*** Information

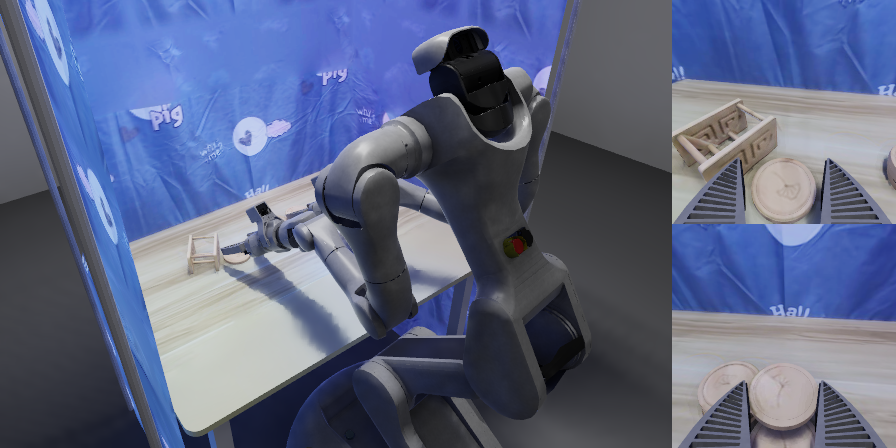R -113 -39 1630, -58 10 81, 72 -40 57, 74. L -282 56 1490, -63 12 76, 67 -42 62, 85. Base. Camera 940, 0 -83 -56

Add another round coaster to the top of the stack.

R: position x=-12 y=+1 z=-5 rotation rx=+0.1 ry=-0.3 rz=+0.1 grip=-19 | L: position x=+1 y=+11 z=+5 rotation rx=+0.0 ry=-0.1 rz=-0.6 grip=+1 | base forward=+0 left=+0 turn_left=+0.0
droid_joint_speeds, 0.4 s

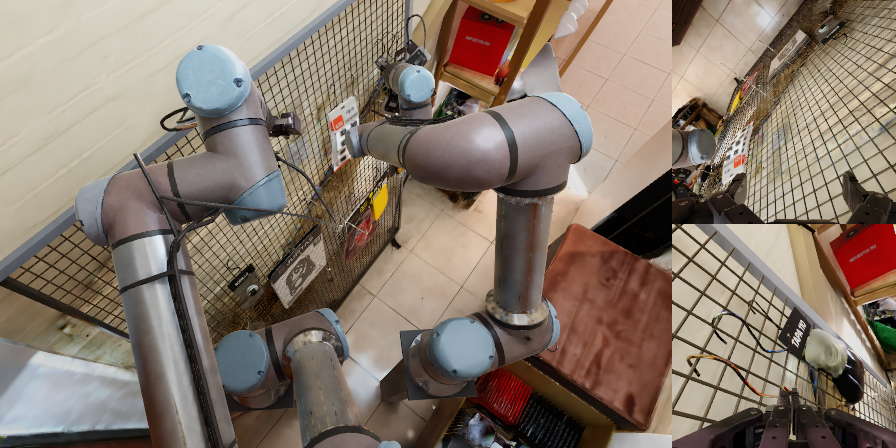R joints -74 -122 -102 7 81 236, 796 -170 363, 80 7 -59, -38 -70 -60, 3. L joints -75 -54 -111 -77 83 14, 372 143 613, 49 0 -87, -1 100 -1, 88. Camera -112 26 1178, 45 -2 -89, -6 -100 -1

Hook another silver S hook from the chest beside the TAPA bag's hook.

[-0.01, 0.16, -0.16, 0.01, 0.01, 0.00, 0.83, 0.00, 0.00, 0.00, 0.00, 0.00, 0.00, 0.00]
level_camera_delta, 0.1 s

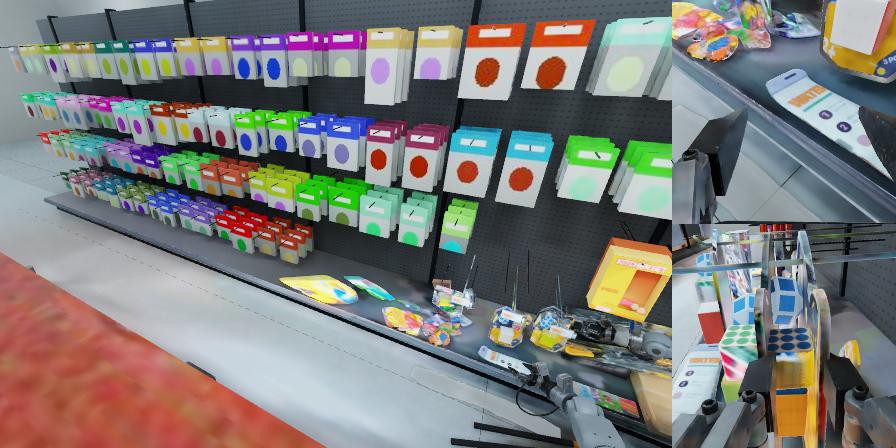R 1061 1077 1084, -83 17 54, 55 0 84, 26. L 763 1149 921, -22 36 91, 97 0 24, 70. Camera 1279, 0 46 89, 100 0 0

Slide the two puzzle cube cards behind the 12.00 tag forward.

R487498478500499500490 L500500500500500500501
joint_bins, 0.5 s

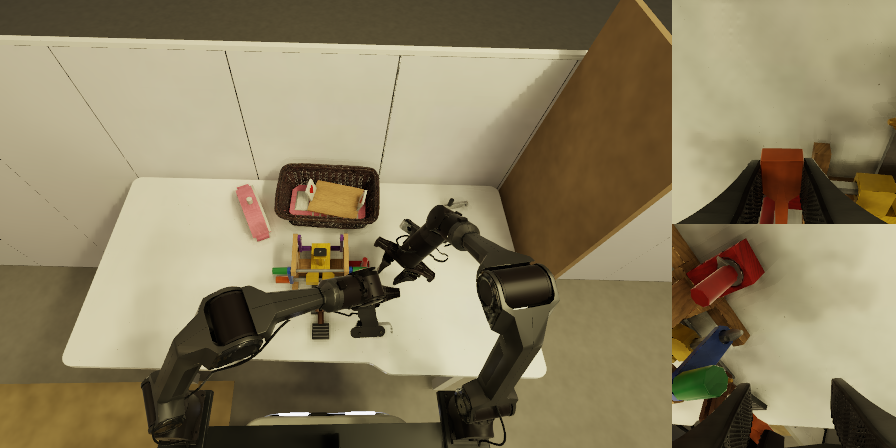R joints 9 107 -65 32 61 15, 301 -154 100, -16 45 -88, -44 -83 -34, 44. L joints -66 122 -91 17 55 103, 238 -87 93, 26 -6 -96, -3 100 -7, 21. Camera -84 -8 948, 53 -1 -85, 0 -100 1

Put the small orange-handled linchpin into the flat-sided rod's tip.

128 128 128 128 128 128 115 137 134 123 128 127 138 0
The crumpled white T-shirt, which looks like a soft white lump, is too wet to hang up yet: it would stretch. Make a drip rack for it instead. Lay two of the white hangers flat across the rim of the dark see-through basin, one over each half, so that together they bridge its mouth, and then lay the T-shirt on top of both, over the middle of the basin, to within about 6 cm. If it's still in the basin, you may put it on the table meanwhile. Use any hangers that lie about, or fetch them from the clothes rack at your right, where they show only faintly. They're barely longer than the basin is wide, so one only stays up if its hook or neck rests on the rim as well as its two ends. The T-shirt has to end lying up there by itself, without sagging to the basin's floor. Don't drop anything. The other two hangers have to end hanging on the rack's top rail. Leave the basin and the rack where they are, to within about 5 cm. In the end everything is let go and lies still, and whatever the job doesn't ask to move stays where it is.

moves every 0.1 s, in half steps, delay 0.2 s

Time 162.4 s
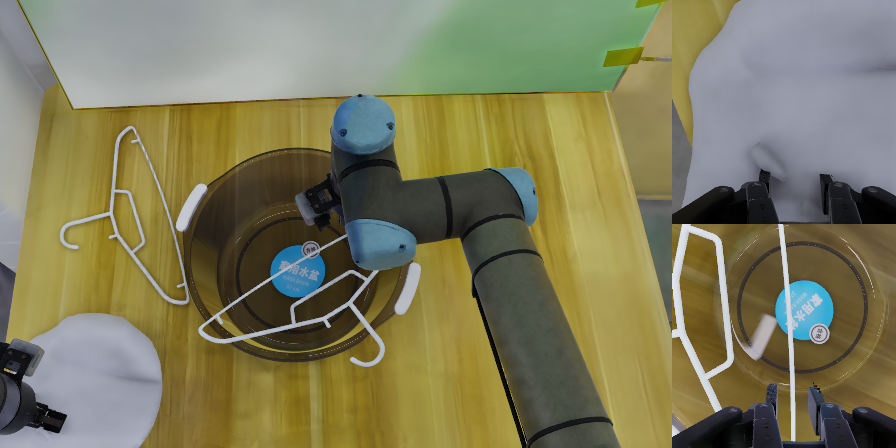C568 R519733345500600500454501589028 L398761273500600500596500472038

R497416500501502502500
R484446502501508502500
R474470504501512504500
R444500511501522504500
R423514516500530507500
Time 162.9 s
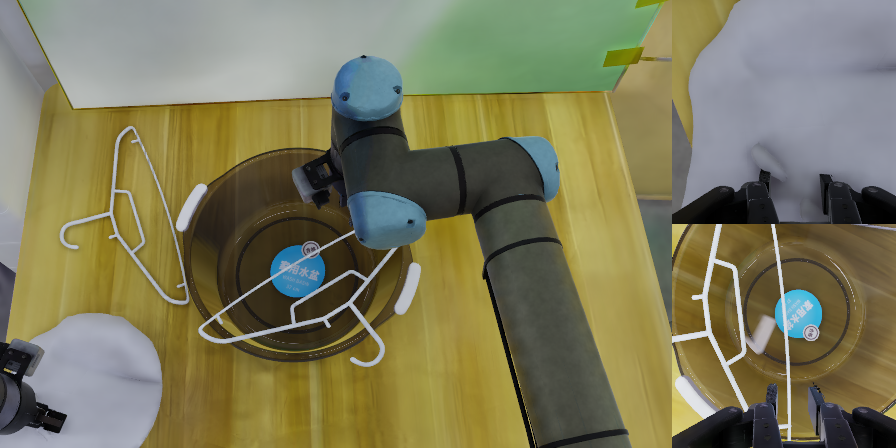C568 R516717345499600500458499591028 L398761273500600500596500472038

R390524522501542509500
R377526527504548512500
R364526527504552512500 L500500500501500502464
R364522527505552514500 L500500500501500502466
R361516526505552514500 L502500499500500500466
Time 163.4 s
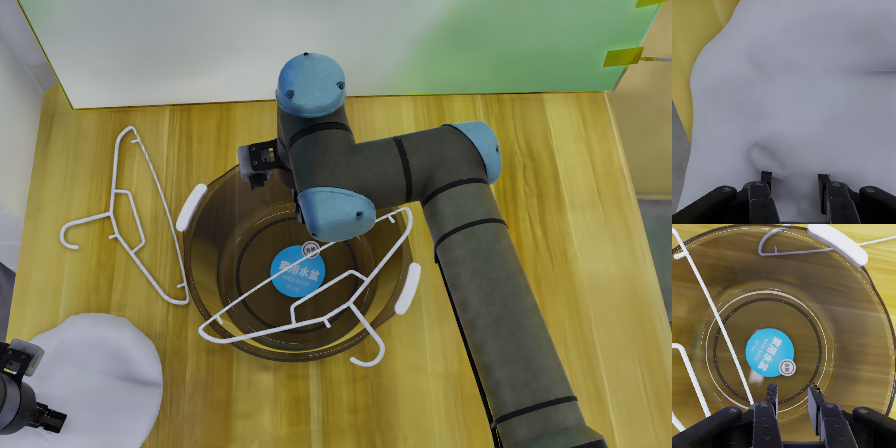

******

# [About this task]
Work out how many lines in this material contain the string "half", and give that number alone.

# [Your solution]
2